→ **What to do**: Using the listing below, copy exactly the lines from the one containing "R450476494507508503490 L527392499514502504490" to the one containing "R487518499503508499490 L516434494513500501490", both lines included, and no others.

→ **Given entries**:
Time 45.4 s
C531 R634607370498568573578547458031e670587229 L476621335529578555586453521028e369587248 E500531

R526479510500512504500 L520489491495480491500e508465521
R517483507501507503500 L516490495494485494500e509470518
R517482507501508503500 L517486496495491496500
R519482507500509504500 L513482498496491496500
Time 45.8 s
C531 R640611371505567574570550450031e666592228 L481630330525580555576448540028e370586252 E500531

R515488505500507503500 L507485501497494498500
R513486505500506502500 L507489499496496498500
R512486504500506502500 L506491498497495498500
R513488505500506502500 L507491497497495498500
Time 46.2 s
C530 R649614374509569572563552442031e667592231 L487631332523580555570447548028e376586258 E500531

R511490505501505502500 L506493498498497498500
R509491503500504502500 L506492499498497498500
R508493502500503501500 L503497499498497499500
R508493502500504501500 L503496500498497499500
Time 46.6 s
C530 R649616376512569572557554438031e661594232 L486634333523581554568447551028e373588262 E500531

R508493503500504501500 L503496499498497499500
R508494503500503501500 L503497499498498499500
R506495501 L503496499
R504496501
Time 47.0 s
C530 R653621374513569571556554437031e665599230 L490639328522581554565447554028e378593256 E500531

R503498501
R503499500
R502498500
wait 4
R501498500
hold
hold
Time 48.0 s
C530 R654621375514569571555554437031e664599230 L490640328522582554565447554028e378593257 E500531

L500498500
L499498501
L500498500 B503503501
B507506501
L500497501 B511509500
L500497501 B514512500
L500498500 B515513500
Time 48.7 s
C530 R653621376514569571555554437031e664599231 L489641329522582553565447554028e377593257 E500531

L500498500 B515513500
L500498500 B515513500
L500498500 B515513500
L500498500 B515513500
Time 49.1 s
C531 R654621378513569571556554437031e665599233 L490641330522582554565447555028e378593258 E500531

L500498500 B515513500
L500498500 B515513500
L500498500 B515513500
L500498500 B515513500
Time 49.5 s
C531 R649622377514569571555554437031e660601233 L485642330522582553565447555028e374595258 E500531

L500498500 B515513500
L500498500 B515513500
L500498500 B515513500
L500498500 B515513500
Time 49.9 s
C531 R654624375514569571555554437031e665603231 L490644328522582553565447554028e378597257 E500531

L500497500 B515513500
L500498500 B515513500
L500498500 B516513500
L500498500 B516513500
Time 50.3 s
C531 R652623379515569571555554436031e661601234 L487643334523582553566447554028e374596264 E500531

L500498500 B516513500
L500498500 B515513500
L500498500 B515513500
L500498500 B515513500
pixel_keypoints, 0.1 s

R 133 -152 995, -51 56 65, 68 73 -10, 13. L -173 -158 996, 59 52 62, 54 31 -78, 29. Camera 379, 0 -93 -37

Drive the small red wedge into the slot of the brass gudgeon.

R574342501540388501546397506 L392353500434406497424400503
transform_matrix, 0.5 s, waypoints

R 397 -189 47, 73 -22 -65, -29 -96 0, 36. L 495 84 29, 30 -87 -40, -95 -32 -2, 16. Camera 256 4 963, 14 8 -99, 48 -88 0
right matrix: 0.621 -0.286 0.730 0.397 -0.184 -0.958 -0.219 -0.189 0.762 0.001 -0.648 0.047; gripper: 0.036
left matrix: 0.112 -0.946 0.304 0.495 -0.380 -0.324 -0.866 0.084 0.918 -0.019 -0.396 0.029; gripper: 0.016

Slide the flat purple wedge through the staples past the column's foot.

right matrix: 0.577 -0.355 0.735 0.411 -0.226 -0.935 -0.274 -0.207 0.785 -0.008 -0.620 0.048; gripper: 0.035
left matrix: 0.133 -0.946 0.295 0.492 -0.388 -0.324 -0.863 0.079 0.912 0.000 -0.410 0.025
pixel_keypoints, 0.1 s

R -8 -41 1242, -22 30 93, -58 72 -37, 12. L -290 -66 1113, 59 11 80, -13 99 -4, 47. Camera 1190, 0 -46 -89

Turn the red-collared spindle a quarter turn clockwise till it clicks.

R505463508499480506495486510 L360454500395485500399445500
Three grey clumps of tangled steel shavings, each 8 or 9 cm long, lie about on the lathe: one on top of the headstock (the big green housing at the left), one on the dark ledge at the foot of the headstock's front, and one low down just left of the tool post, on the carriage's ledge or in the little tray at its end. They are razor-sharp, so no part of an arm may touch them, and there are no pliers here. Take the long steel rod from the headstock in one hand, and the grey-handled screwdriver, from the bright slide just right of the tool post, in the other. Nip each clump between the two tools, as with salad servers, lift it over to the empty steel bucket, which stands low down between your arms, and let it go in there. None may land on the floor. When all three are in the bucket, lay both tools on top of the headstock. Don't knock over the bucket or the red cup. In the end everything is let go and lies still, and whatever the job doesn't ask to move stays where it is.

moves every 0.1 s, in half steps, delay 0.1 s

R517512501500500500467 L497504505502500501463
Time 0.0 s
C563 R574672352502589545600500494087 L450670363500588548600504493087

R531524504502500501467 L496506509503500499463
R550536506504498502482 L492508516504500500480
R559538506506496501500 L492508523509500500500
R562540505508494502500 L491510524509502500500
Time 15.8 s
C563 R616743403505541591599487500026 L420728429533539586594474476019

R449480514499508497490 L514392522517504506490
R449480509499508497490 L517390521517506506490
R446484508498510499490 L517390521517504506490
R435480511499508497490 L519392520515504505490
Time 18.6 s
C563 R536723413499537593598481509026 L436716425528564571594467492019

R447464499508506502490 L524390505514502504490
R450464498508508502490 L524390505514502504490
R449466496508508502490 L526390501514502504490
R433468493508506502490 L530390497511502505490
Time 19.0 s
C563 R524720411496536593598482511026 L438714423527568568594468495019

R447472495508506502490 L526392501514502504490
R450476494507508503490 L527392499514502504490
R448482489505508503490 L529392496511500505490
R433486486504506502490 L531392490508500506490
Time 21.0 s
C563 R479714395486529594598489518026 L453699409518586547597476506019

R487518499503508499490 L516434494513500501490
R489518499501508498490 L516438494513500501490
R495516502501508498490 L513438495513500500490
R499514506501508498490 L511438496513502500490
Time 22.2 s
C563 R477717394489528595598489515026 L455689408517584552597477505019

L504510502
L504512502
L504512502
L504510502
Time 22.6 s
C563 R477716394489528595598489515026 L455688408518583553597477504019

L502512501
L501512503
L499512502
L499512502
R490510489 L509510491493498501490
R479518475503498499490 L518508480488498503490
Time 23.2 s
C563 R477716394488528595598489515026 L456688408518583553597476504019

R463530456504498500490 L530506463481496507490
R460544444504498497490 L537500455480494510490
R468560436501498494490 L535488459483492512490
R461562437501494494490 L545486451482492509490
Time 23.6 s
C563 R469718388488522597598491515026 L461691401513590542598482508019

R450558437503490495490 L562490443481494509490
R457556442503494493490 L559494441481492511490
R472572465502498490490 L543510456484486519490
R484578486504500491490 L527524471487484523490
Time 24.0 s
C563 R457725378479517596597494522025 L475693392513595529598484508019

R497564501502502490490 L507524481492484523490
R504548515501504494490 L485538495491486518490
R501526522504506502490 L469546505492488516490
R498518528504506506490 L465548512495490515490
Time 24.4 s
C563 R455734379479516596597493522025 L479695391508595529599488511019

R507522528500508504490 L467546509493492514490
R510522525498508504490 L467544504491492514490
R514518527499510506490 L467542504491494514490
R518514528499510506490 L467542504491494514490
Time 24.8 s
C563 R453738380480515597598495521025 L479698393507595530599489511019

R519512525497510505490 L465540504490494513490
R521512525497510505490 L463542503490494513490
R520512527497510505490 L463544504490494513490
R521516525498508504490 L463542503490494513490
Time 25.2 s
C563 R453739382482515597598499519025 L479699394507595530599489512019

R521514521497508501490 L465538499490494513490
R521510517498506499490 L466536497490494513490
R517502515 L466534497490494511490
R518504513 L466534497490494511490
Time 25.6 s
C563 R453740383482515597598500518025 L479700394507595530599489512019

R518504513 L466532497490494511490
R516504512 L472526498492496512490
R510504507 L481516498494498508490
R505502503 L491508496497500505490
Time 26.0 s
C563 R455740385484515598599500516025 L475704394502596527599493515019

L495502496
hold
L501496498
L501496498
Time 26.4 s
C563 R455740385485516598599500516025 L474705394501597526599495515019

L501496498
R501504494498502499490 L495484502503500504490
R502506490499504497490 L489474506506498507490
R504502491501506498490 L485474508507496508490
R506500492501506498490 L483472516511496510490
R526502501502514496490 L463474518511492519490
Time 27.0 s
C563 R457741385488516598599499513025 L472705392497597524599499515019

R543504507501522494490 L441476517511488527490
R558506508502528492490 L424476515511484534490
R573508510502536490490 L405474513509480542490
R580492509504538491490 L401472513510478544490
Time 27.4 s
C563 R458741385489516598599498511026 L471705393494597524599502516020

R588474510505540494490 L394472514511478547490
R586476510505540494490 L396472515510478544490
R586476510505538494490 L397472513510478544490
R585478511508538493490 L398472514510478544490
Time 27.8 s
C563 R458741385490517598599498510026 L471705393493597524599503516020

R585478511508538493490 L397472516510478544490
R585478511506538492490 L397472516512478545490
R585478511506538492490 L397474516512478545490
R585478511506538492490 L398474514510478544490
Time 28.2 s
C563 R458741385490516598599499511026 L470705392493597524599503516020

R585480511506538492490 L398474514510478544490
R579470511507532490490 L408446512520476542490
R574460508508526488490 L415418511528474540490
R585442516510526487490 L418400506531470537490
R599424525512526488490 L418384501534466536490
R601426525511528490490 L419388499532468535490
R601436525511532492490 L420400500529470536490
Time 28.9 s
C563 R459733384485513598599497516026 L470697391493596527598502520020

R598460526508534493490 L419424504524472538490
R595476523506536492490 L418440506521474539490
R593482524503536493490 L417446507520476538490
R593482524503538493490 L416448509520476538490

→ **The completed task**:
R450476494507508503490 L527392499514502504490
R448482489505508503490 L529392496511500505490
R433486486504506502490 L531392490508500506490
Time 21.0 s
C563 R479714395486529594598489518026 L453699409518586547597476506019

R487518499503508499490 L516434494513500501490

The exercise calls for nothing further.